(391d) Polyanhydride Nanoparticles Activate Dendritic Cells and Enhance CD8+ T Cell Memory Response Leading to Delayed Tumor Progression

In addition to conventional chemotherapy and checkpoint inhibitor therapy, effective immunotherapies are required for eliminating malignancies. Cytotoxic T cell responses are critical for providing protection against tumors. There is a need for new vaccine regimens that can activate antigen presenting cells (APCs) leading to the induction of effective cell-mediated immunity. Currently approved vaccine adjuvants such as alum, oil-in-water emulsions or the widely studied TLR adjuvants have not been proven successful in this context. In addition, innate immune stimulating adjuvant-associated inflammation and the production of innate immune effector molecules such as nitric oxide (NO) have been shown to impair CD8+ T cell effector and memory functions and APC activation. Particularly, dendritic cells (DCs) have been reported to have altered metabolism, decreased survival and impaired co-stimulatory upregulation in the presence of excess NO. Therefore, adjuvants capable of generating a large number of memory CD8+ T cell populations in a single dose without inducing an overt inflammatory response can prove to be beneficial.

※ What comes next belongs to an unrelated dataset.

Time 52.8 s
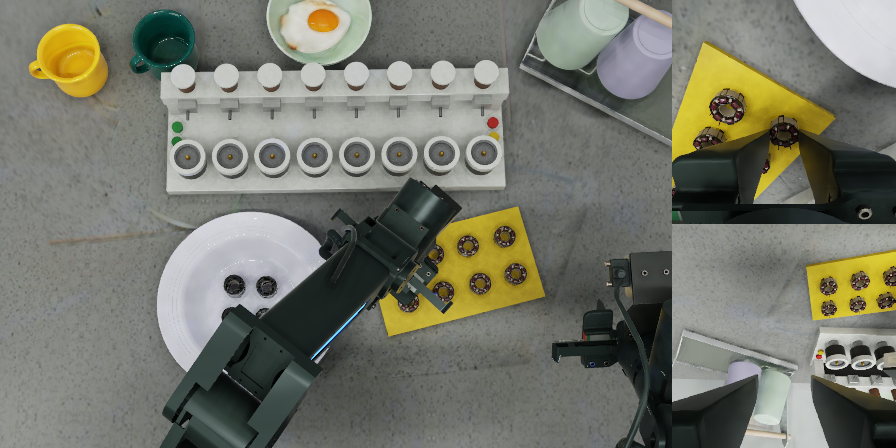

Polyanhydride nanoparticle-based vaccines consisting of 1,6-bis(p-carboxyphenoxy) hexane (CPH), and 1,8-bis(p-carboxyphenoxy)-3,6-dioxaoctante (CPTEG) can provide a unique alternative to existing cancer vaccines. These nanoparticles are easily phagocytosed by DCs and provide upregulation of co-stimulatory molecules. They also persist in the local tissues providing a controlled release of their encapsulated payload. In this study, the ability of these nanoparticles to activate DCs and induce an effective memory CD8+ T cell response was demonstrated using an antigen-specific tumor challenge model where protection is restricted to only CD8+ T cell-mediated responses. Nanoparticles, most notably, activated CD8α+ DCs, which are important for cross-priming, without the secretion of large amounts of pro-inflammatory cytokines and chemokines such as TNF, CXCL9, and CXCL10. Nanoparticles did not drive metabolic changes in DCs or induce production of NO. Immunization with a single dose of nanoparticles encapsulating low doses of a model tumor antigen, ovalbumin, induced a protective CD8+ T cell memory response, decreased tumor progression, and increased time on study. The induction of memory responses was also found to be more efficacious in mice immunized with nanoparticles than animals immunized with the TLR9 agonist, CpG, which supports our hypothesis that the effects of differentially inflammatory adjuvants can alter vaccine efficacy.

Collectively, these results suggest that polyanhydride-based nanovaccine platform represents an effective prophylactic approach towards generating antigen-specific CD8+ T cell memory and preventing tumor progression without being overtly inflammatory, which is commonly associated with other adjuvants.